Widzę, że u mnie weekendowe podżeranie wyglądało lepiej: strułam się i w sobotę zjadłam tylka kilka kromek chrupkiego a niedz. niewiele więcej. Za to wczoraj już z 1500 kcal :evil: Ale pocieszam się, że jeszcze karmię piersią, choć już szczątkowo :)

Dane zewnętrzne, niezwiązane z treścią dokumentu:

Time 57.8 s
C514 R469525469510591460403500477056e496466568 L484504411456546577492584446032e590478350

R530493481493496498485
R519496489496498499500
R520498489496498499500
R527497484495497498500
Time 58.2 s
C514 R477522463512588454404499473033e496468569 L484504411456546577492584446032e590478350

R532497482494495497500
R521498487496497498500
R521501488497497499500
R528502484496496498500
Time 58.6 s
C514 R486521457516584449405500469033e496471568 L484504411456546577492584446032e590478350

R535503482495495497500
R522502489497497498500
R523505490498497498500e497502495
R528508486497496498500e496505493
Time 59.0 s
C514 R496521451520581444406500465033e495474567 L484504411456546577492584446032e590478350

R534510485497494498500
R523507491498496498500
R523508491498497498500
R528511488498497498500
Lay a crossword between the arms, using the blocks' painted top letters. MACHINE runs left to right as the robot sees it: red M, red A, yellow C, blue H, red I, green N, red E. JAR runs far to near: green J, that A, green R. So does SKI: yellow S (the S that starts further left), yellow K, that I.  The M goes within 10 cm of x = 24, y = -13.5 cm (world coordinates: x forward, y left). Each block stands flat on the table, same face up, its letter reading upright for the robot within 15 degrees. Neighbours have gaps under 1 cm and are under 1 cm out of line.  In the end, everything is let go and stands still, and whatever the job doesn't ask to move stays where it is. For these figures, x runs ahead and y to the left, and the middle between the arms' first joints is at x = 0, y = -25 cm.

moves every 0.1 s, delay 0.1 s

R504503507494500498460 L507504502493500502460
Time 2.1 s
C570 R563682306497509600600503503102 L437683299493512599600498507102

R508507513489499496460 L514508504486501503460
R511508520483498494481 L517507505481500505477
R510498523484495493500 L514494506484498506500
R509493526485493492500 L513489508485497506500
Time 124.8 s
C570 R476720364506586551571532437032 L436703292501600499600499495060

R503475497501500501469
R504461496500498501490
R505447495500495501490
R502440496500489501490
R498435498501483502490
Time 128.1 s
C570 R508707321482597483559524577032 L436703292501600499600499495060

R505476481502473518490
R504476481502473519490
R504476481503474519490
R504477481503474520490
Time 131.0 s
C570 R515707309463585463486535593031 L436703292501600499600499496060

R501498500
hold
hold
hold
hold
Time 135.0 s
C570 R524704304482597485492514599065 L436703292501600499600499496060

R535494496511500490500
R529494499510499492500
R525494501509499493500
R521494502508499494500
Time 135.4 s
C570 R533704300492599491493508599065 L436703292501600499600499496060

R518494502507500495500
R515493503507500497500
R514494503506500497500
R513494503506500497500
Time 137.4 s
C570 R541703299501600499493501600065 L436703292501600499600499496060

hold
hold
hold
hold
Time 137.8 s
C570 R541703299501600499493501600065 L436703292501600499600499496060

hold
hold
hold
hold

Kawkę Inkę pokochałam w okresie karmienia cycusiem. Zwykłej wtedy nie piłam, teraz zaczynam ze dwie dziennie, ale z jednej łyżeczki, no, ale mam ciśnienie jak trup i tylko troszkę kofeinki mnie uratuje :) A inkę piję nadal i tak, bo strasznie mi zasmakowała. :D
-
Forma - widzę, że naprawdę wiele nas łączy :D Buziaczki http://www.gify.biz/gify%20okazyjne/...tynki__26_.gif
Lavazza - ja też dodaję otrąb do jogurtów lub musli. Właśnie tych granulowanych ze śliwkami firmy Sante - to właśnie te, o których pisała Dorotka - są rewelacyjne. Dodaję też siemienia lnianego - też czyści, a człowiek się od tego nie uzależnia :D Ja kiedyś (czytaj: przed ciążą) piłam nałogowo te wszystkie herbatki - najbardziej czyszcąca jest Normosan, ale naprawdę nie radzę jej stosować, jest tak skuteczna, że uzależnia. Czasem po przeżarciu wypijałam nawet hebatkę zaparzoną z 5 (sic!) torebek :oops: Na szczęście ciążą i karmienie piersią wyleczyły mnie z tych chorych nawyków :D
-
Nio dobra, zajrzę tu później, jak mała będzie odbywać swoją południową drzemkę, a teraz życzę wszystkim dziewczynom wytrwałości w trzymaniu dietki :D , pozdrawiam!!!